近づいて応急処置が必要かを一人ひとり確認する。
死んではいない。気を失っているだけ。
誰にやられたのかは一目瞭然。
──蓮沼勇人。
気絶して白目を剥いている不良の頭を鷲掴みにしたまま、お墓の先にある御嶽の前でボーっと突っ立っている。
蓮沼勇人はけっして体格に恵まれている訳でもなにか格闘技をかじっていた。
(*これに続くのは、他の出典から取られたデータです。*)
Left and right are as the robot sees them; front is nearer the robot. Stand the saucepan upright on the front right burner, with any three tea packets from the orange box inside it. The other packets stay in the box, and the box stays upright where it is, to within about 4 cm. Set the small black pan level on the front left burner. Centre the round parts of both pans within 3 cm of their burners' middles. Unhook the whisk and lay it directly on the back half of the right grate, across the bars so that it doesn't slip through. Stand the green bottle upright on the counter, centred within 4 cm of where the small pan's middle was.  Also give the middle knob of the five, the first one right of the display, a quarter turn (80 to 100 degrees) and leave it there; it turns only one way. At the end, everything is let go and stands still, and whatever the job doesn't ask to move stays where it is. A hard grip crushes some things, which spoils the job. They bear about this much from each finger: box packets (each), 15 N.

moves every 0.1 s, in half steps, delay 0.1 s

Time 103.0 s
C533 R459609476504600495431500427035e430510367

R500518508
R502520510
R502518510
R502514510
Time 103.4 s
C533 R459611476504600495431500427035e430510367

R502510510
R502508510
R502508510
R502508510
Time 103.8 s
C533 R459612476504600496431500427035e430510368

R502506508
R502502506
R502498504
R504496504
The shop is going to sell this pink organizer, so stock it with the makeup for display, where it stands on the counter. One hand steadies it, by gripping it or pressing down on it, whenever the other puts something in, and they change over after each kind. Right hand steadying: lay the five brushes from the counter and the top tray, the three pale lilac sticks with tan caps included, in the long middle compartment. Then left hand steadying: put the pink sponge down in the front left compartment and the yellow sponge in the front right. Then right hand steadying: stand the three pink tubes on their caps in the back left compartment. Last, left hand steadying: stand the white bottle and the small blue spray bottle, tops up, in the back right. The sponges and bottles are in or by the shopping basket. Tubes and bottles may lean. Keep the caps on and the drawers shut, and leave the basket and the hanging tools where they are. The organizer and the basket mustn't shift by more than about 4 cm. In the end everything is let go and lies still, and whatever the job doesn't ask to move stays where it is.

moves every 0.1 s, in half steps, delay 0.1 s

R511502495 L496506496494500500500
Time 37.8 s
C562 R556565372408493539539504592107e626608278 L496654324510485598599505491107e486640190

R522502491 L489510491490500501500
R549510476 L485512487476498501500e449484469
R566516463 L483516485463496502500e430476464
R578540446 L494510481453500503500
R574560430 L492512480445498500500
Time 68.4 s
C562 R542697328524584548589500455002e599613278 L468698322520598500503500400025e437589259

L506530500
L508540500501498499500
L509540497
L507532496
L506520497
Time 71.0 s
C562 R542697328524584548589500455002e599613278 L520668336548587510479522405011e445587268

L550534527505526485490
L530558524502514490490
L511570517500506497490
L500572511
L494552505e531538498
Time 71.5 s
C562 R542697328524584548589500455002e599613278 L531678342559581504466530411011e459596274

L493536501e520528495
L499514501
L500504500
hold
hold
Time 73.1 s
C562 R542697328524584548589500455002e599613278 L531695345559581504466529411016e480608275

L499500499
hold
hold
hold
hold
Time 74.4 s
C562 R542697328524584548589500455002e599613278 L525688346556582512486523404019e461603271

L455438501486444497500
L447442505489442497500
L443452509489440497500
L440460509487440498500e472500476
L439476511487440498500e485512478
なんてこともない「いたって」普通の高校生。
なのに不良五人をひとりでのしてしまうなんてちょっと想像ができない。
「気をつけるように、相手は憑かれ人だ」
憑かれ人。
悪霊などにカラダを乗っ取られたひとを指すが、自分が舜歌から習ったのはせいぜい家の中を徘徊するぐらいで、外に出て人を襲ったりなどけっしてしない。
「いつの間にか、移動している」
月城一夜の持つ一角獣の粉が別の方向を指している。
「ちょっと待った。自分とこの生徒をほったらかしにするつもりかよ?」
「あー、そうでしたね。『彼も』いることを忘れていました」
縄跳び。やはりプロだな。
職質で、呼び止められた時、ロープだと勘繰られるが、道具が縄跳びで職業が教師ならうまく言い逃れができる。
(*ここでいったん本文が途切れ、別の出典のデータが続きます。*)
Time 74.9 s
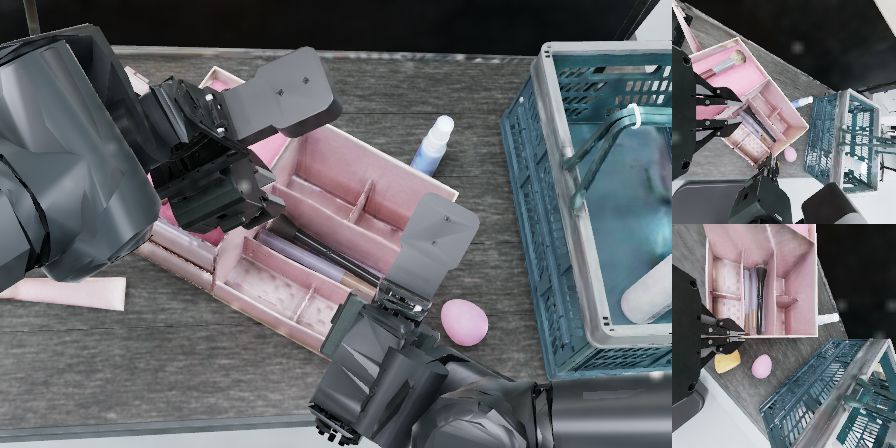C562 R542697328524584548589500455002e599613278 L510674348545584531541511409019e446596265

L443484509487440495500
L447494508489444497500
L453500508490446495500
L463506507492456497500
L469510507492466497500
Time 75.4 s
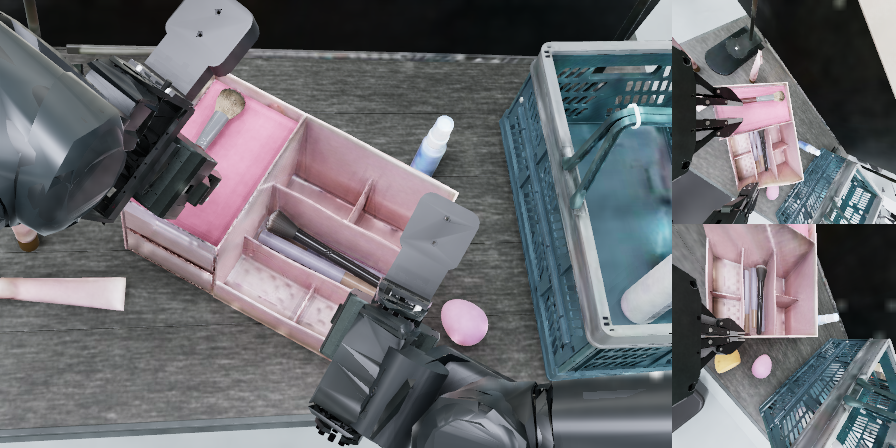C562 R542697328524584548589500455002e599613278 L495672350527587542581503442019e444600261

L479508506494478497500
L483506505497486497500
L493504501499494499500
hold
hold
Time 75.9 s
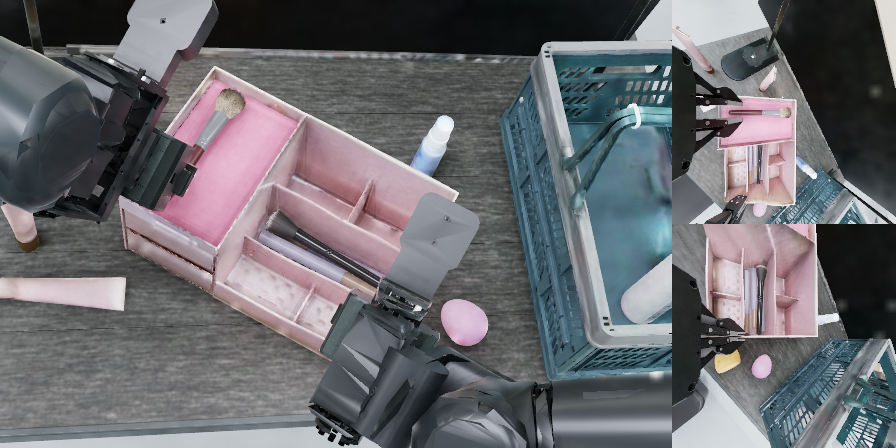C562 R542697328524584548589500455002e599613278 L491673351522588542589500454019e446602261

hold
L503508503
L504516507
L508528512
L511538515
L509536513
月城一夜は、めんどくさそうにピンホールシャツのカラーピンに親指を押し当てると、粒のような血が親指から浮き上がり、反対の手に持っていた布製の縄跳びに親指を沿わせ、血を塗りたくると、縄が自我を持ち、蛇のように這いながら蓮沼に迫る。
「あ゛、がぁ」
おいおい、ウソだろ。
蓮沼が二重巻のうえ、固結びで縛られた縄飛びの縄を引き千切ろうとしている。
「はやくしろ。あまり保たんぞ?」
しっかり瑛守のことまで、術師として数に入れている。
エコタイプの祓塩を溶かした水風船を二個投げると顔と胸に命中して当たったところから黒い湯気のようなものが出て苦しそうにしている。
「あ"あ"あ"あ"あ"あ"あ"あ"あ"あ"」
こっわ。
両腕が縛られたまま、もの凄い形相でこっちに向かって突撃してくる。
プスッ
「おっと危ない」
饒平名晴人が長い針のようなものを首のところに刺すと、電池が切れたオモチャのように、動きが止まったので、倒れてくる蓮沼をキャッチした。